В ту пятницу утром па расширенное заседание бюро МК собрались секретари всех районных комитетов Москвы. Среди прочих вопросов — кого ждут сегодня на митинги по районам? «Где выступает Ленин?» — спросил Загорский. «У нас, — отозвался секретарь Басманного райкома, — на Хлебной бирже». «И у нас, — добавил товарищ из Замоскворецко-Даниловского, — на заводе Михельсона».

Загорский помнит эту путевку, обычную, стандартную, как и всем выступающим. «Товарищу Ленину. Начало в 6 1/2 час. Путевка на митинг 30-го августа 1918 г. Тема: «Две власти (диктатура рабочих и диктатура буржуазии)».

Едва закончили с вопросом о митингах, как из Кремля сообщение: только что в Петрограде убит Урицкий, председатель Петрочека. Дзержинский срочно выезжает туда. «Выступления Ильича придется сегодня отменить, — сказал Загорский. — Кто за это предложение, прошу поднять руки». Проголосовали, и Загорский тут же позвонил Ленину: обстановка тревожная, Московский комитет принял решение отменить путевку на ваше имя. Ленин уперся: «Вы хотите прятать меня в коробочке, как буржуазного министра?» Загорский настаивал: «Временная мера, Владимир Ильич, в связи с оживлением террористов». Ленин возражал, он обещал рабочим быть на собрании, это во-первых, во-вторых, принципиально важно именно сейчас выступать па митингах, положение очень серьезное, задачи сложные, и надо решать их открыто вместе с массами. «Или вы со мной не согласны, Владимир Михайлович?» Голос у Ленина жесткий, вопрос звучит с укоризной: вы что, Загорский, не верите рабочему классу?

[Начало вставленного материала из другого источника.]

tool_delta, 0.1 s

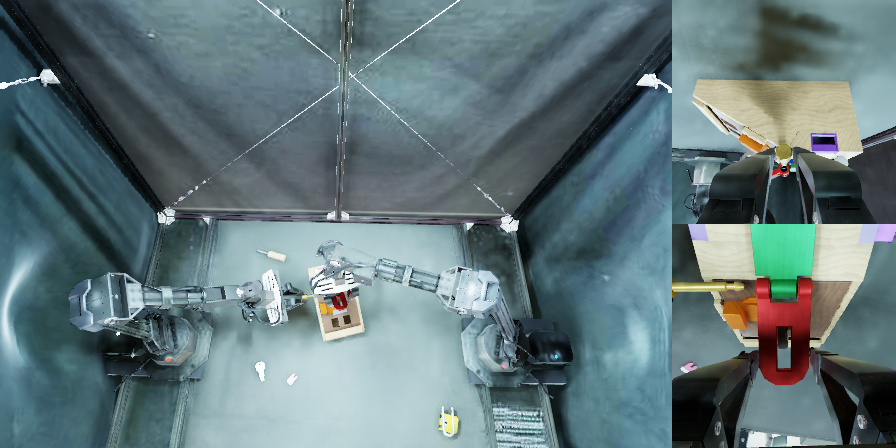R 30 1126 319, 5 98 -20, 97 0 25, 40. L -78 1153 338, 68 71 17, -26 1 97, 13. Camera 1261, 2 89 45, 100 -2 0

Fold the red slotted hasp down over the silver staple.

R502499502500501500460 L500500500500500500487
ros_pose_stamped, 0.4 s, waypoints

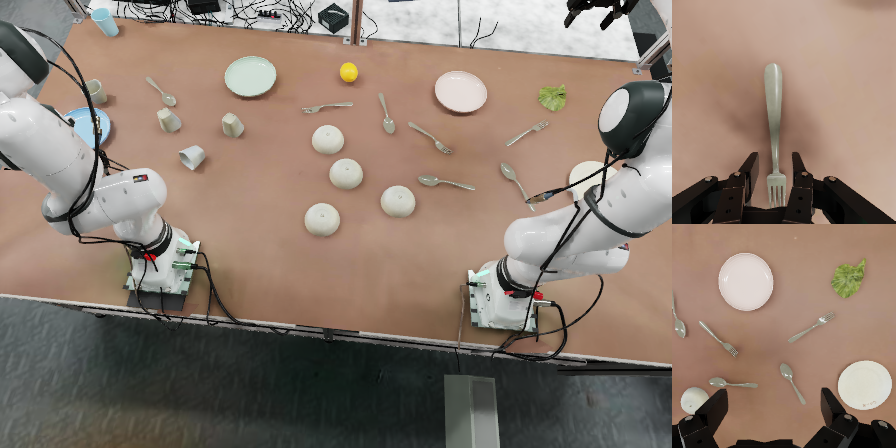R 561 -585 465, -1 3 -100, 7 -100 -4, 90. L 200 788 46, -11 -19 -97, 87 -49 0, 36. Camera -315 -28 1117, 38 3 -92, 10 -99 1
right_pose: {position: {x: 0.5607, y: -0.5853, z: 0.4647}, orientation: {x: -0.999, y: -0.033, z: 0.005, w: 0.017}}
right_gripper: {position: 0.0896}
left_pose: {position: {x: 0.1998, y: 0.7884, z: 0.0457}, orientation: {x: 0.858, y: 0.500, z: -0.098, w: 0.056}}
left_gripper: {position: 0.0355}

Спорить с ним трудно, тем более что речь идет о его личной безопасности, а охрана всегда раздражает Ленина, кажется ему унизительной. «Мы выслушаем ваши возражения на бюро, Владимир Ильич. Напоминаю, вы состоите на учете в Московской партийной организации, — Загорский с Лениным никогда так не разговаривал. — Речь идет не просто о безопасности Ульянова-Ленина, речь идет о жизни вождя пролетариата, — оправдывая свой тон, продолжал Загорский. — Прошу вас на бюро, Владимир Ильич». «Сегодня не могу, занят. Обещаю завтра», — отрывисто сказал Ленин и положил трубку.